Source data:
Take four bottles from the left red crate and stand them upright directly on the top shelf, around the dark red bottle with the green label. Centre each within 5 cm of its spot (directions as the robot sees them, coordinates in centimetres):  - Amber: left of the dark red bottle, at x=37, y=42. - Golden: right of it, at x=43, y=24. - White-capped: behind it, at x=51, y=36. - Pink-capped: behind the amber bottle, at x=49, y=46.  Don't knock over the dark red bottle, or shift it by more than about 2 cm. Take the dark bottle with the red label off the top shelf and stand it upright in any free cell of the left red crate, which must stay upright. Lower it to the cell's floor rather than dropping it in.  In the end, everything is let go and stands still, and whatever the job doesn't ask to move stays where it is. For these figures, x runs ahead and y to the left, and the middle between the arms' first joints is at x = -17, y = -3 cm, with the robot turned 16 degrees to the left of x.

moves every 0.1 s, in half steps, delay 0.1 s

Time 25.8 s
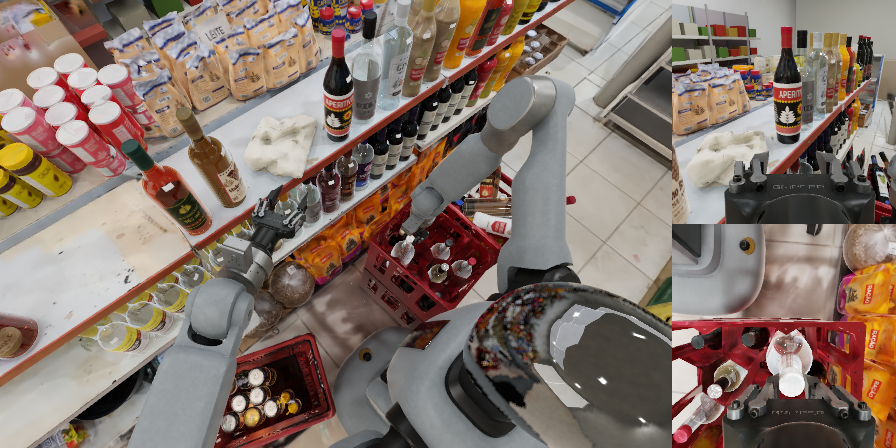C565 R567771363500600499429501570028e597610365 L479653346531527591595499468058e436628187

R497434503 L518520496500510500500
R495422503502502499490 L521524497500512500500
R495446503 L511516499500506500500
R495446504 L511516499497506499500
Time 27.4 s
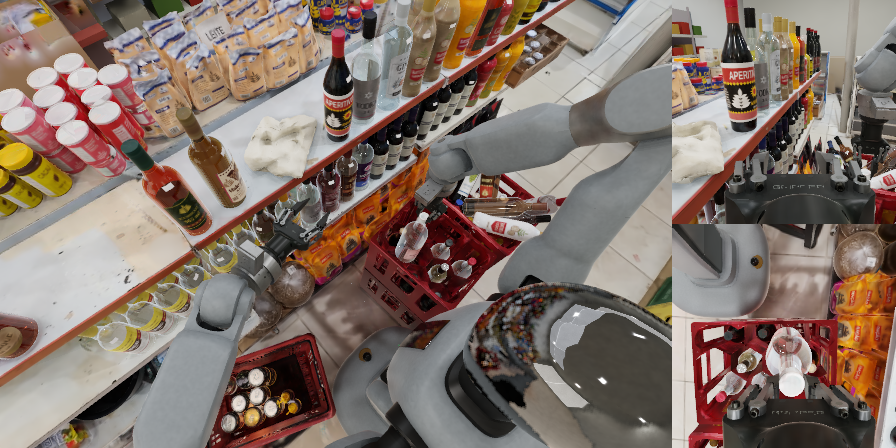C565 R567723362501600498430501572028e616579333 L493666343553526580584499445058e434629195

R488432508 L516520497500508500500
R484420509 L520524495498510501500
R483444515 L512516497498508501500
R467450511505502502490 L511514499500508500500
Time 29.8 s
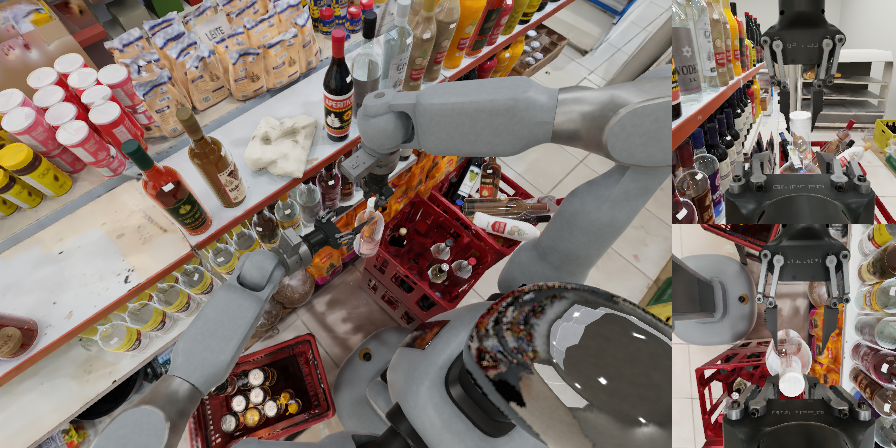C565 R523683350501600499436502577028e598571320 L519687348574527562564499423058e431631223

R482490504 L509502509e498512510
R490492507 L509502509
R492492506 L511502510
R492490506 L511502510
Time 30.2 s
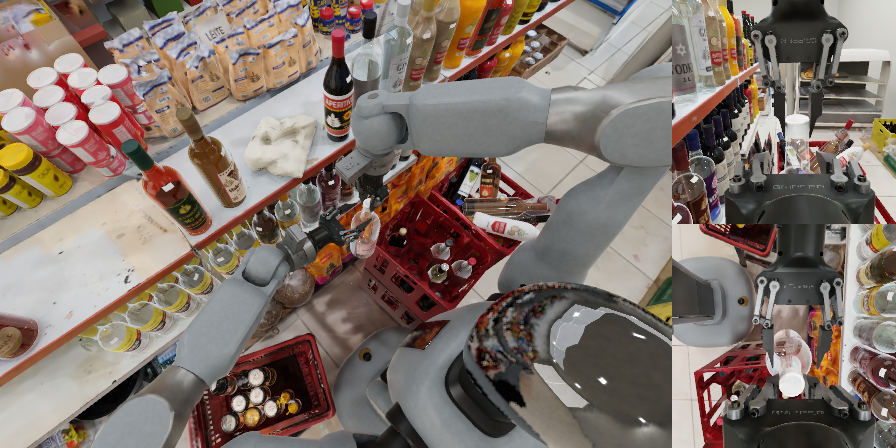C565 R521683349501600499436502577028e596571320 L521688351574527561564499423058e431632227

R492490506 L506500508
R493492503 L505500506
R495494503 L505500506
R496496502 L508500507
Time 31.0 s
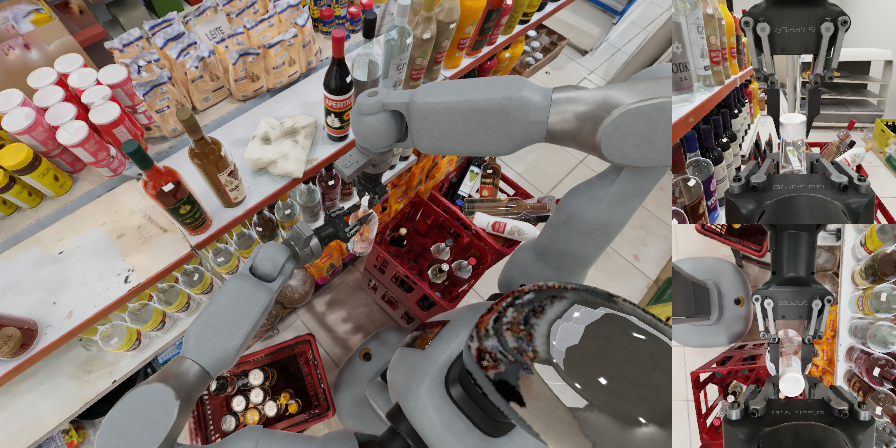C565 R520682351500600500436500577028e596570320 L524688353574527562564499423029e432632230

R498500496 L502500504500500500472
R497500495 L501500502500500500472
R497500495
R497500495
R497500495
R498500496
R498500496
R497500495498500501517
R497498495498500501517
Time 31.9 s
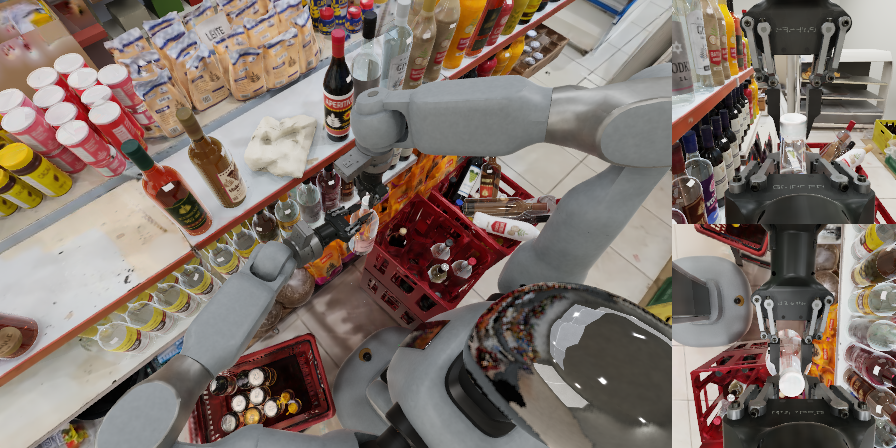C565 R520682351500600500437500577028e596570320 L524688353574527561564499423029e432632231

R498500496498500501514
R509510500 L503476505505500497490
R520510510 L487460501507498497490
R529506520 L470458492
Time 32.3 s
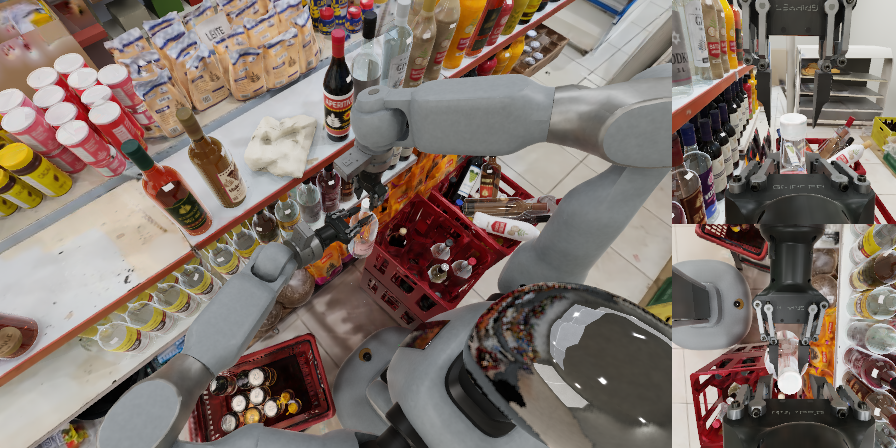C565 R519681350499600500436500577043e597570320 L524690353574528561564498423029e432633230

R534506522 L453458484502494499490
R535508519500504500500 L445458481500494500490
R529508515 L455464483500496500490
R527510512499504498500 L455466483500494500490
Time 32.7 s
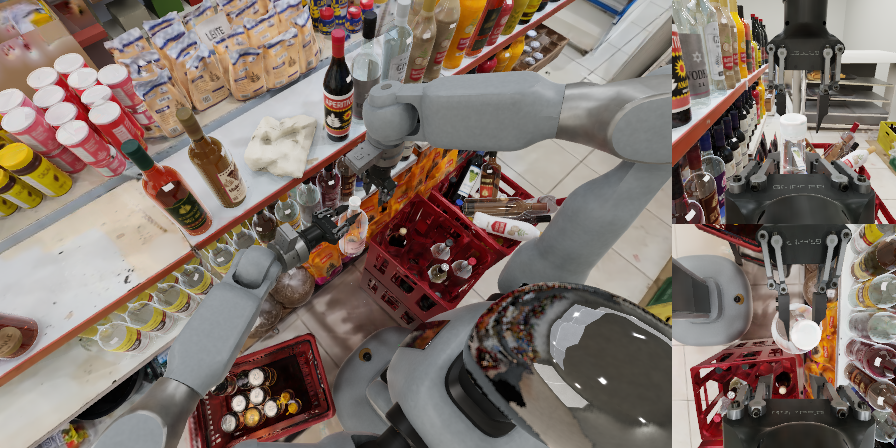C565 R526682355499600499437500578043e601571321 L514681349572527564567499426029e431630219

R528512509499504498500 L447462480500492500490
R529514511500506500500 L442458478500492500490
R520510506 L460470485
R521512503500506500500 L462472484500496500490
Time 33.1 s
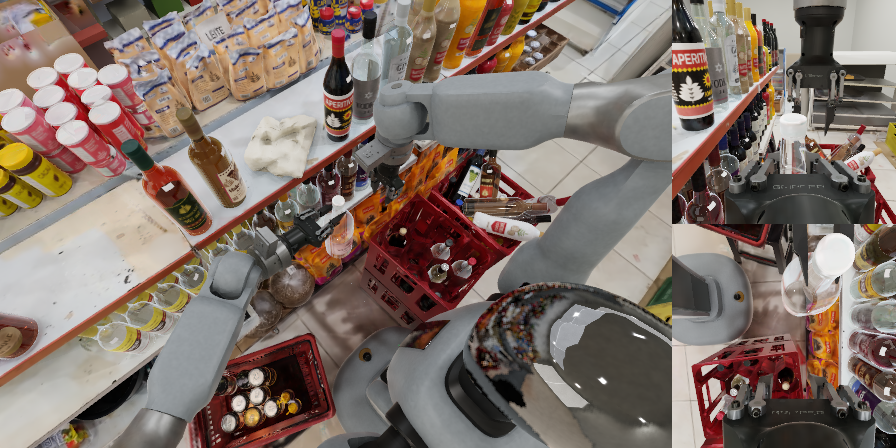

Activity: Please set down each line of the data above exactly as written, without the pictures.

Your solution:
Take four bottles from the left red crate and stand them upright directly on the top shelf, around the dark red bottle with the green label. Centre each within 5 cm of its spot (directions as the robot sees them, coordinates in centimetres):  - Amber: left of the dark red bottle, at x=37, y=42. - Golden: right of it, at x=43, y=24. - White-capped: behind it, at x=51, y=36. - Pink-capped: behind the amber bottle, at x=49, y=46.  Don't knock over the dark red bottle, or shift it by more than about 2 cm. Take the dark bottle with the red label off the top shelf and stand it upright in any free cell of the left red crate, which must stay upright. Lower it to the cell's floor rather than dropping it in.  In the end, everything is let go and stands still, and whatever the job doesn't ask to move stays where it is. For these figures, x runs ahead and y to the left, and the middle between the arms' first joints is at x = -17, y = -3 cm, with the robot turned 16 degrees to the left of x.

moves every 0.1 s, in half steps, delay 0.1 s

Time 25.8 s
C565 R567771363500600499429501570028e597610365 L479653346531527591595499468058e436628187

R497434503 L518520496500510500500
R495422503502502499490 L521524497500512500500
R495446503 L511516499500506500500
R495446504 L511516499497506499500
Time 27.4 s
C565 R567723362501600498430501572028e616579333 L493666343553526580584499445058e434629195

R488432508 L516520497500508500500
R484420509 L520524495498510501500
R483444515 L512516497498508501500
R467450511505502502490 L511514499500508500500
Time 29.8 s
C565 R523683350501600499436502577028e598571320 L519687348574527562564499423058e431631223

R482490504 L509502509e498512510
R490492507 L509502509
R492492506 L511502510
R492490506 L511502510
Time 30.2 s
C565 R521683349501600499436502577028e596571320 L521688351574527561564499423058e431632227

R492490506 L506500508
R493492503 L505500506
R495494503 L505500506
R496496502 L508500507
Time 31.0 s
C565 R520682351500600500436500577028e596570320 L524688353574527562564499423029e432632230

R498500496 L502500504500500500472
R497500495 L501500502500500500472
R497500495
R497500495
R497500495
R498500496
R498500496
R497500495498500501517
R497498495498500501517
Time 31.9 s
C565 R520682351500600500437500577028e596570320 L524688353574527561564499423029e432632231

R498500496498500501514
R509510500 L503476505505500497490
R520510510 L487460501507498497490
R529506520 L470458492
Time 32.3 s
C565 R519681350499600500436500577043e597570320 L524690353574528561564498423029e432633230

R534506522 L453458484502494499490
R535508519500504500500 L445458481500494500490
R529508515 L455464483500496500490
R527510512499504498500 L455466483500494500490
Time 32.7 s
C565 R526682355499600499437500578043e601571321 L514681349572527564567499426029e431630219

R528512509499504498500 L447462480500492500490
R529514511500506500500 L442458478500492500490
R520510506 L460470485
R521512503500506500500 L462472484500496500490
Time 33.1 s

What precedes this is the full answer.